Why Sexist Comments Sometimes Make Me Smile

In 2007, I was involved in a very minor car accident. I still got whiplash, though. WAD-1, it’s called: Whiplash Associated Disorder, level 1. The doctor who examined me told me to ice my neck, and gave me a short prescription for a muscle relaxant. Cyclobenzaprine. The pain got to be pretty intense, and the drugs made me woozy enough to pass out, so it was a rough few weeks after that.

I was hardcore into Taekwon-do at the time, and had taken a break to recover from my injury. As soon as I started to feel better, I started training again. In the middle of class one night, a move I’d done hundreds of times before went wrong. Something in my back hurt. A lot. I was frozen in pain as the class continued around me, until a friend noticed and helped me off the training floor.

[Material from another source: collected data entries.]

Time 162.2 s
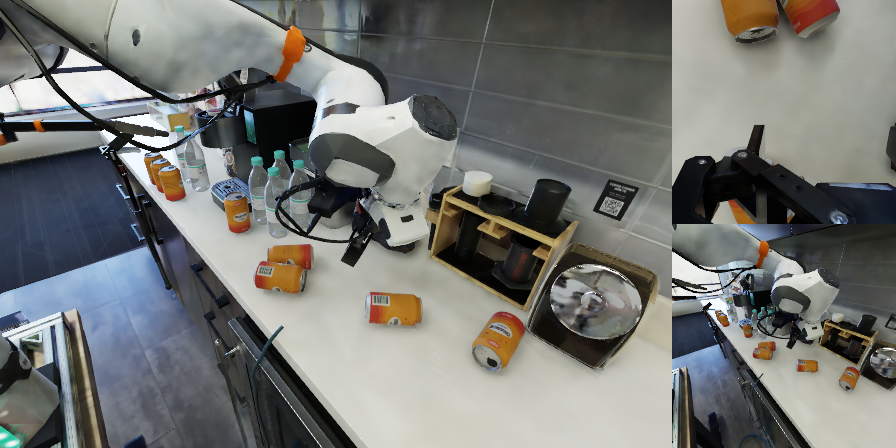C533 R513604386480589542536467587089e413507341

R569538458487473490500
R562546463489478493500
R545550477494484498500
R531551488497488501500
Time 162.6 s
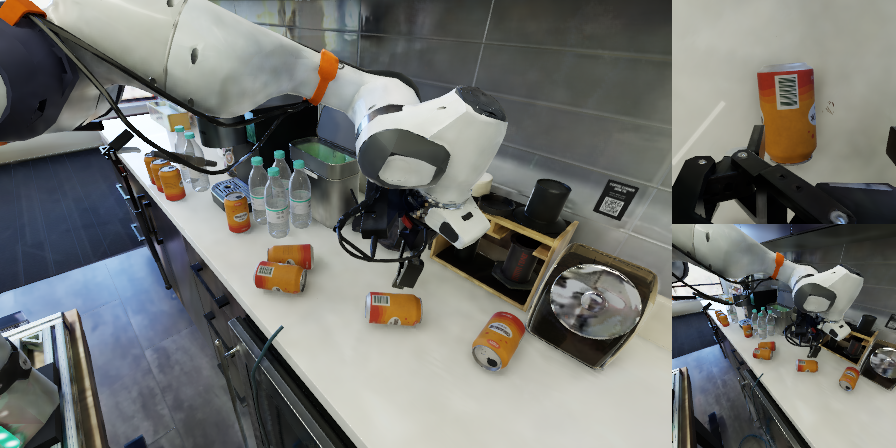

That sharp pain in 2007 formed a muscle knot in my lower back to the left of my spine – a lump which remains in my back to this day. It varies in size, and on good days is pretty hard to find. On bad days, it’s the size of an egg and super painful.

And so began my struggle with myofascial pain syndrome, a chronic pain condition involving the muscles (myo) and muscular connective tissue (fascia). The basis of the pain comes from trigger points – basically “knots” in the muscle – that can spasm painfully, and can even create pain in other areas of the body, known as referred pain.

It started in my back, but it spread. You might have experienced something similar; you’ve got soreness in one part of your body, so you compensate – maybe you limp, or you use your non-dominant hand – which creates a stress on the compensating portion of your body. Or your shoulders hurt, and then your neck gets sore, and then you get a headache. My pain moved. Trigger points spasming in my lower back made my midback develop trigger points, and then my shoulders and neck (already primed by the previous whiplash injury).

Cyclobenzaprine stopped working. I was in a lot of pain, almost all the time. It put my stress levels through the roof. What I didn’t realize at the time was how heavily my stress levels would impact my condition. Continue reading “Why Sexist Comments Sometimes Make Me Smile”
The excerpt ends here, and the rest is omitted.